Murtagh’s hands didn’t waver from his aim. His eyes flickered toward me, though. Did I wish him to shoot?
“I’ll make you a bargain,” I said.
Dougal raised one brow.
“You’re in a bit better position to bargain than I am at present,” he said. “What’s your offer?”
“Let me talk to your men,” I said. “And if they’ll come with me of their own accord, then let them. If not, we’ll go as we came—and we’ll hand back your purse, as well.”
One side of his mouth came up in a lopsided smile. He looked me over carefully, as though assessing my persuasiveness and my skills as an orator. Then he sat back, hands on his knees. He nodded once.
“Done,” he said.
In the event, we left the glen of the cave with Dougal’s purse and five men, in addition to Murtagh and myself: Rupert, John Whitlow, Willie MacMurtry, and the twin brothers, Rufus and Geordie Coulter. It was Rupert’s decision that swayed the others; I could still see—with a feeling of grim satisfaction—the look on Dougal’s face when his squat, black-bearded lieutenant eyed me speculatively, then patted the dags at his belt and said, “Aye, lass, why not?”
Wentworth Prison was thirty-five miles away. A half-hour’s ride in a fast car over good roads. Two days’ hard slog over half-frozen mud by horseback.
Not long
. Dougal’s words echoed in my ears, and kept me in my saddle long past the point where I might have dropped from fatigue.
My body was pushed to its limits to keep to the saddle through the long weary miles, but my mind was free to worry. To keep it from thoughts of Jamie, I spent the time remembering my interview in the cave with Dougal.
And the last thing he had said to me. Standing outside the small cave, waiting as Rupert and his companions brought their horses down from a hiding place higher up the glen, Dougal had turned to me abruptly.
“I’ve a message for ye,” he had said. “From the witch.”
“From Geilie?” To say I was startled was the least of it.
I couldn’t make out his face in the dark, but I saw his head tilt in affirmation.

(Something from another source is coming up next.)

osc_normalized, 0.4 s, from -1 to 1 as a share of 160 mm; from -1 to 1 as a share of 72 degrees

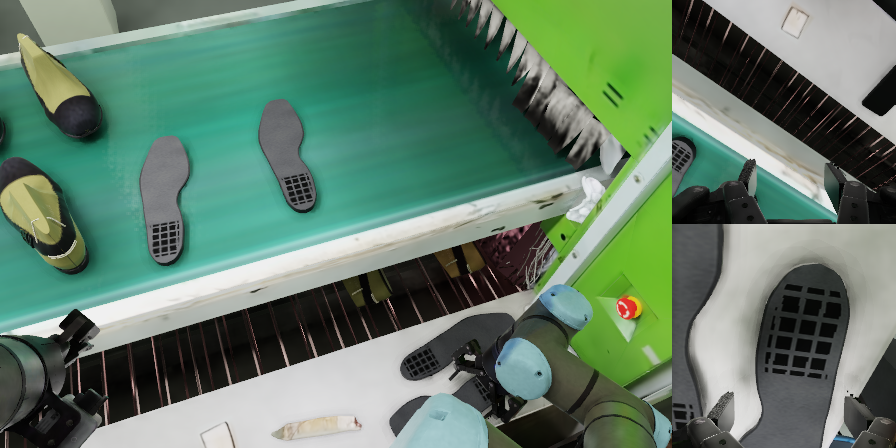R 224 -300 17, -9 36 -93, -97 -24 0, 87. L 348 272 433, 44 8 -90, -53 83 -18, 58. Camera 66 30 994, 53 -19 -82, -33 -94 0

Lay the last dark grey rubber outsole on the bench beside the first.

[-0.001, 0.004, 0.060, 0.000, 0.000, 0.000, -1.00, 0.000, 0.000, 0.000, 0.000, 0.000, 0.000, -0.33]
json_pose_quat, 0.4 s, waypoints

“I saw her the once,” he said softly, “when I came to take the child.” Under other circumstances, I might have felt some sympathy for him, parting for the last time from his mistress, who was condemned to the stake, holding the child they had made together, a son whom he could never acknowledge. As it was, my voice was icy.
“What did she say?”
He paused; I wasn’t sure if it was merely the disinclination to reveal information, or if he was trying to make sure of his words. Apparently it was the latter, for he spoke carefully.
“She said if ever I saw you again, I was to tell you two things, just as she told them to me. The first was, “I think it is possible, but I do not know.” And the second—the second was just numbers. She made me say them over, to be sure I had them right, for I was to tell them to you in a certain order. The numbers were one, nine, six, and seven.” The tall figure turned toward me in the dark, inquiring.
“Mean anything to ye?”
“No,” I said, and turned away to my horse. But it did, of course, mean something to me.
“I think it is possible.” There was only one thing she could mean by that. She thought, though she did not know, that it was possible to go back, through the circle of stone, to my proper place. Clearly she hadn’t tried it herself, but had chosen—to her cost—to stay. Likely she had had her own reasons. Dougal, perhaps?
As for the numbers, I thought I knew what those meant, too. She had told them to him separately, for the sake of a secrecy which must have gone bone-deep in her by that time, but they were all part of one number, really. One, nine, six, seven. Nineteen-sixty-seven. The year of
her
disappearance into the past.
I felt a small thrill of curiosity, and deep regret. What a pity that I had not seen the vaccination mark on her arm until it was too late! And yet, had I seen it sooner, would I have gone back to the circle of stone, perhaps with her help, and left Jamie?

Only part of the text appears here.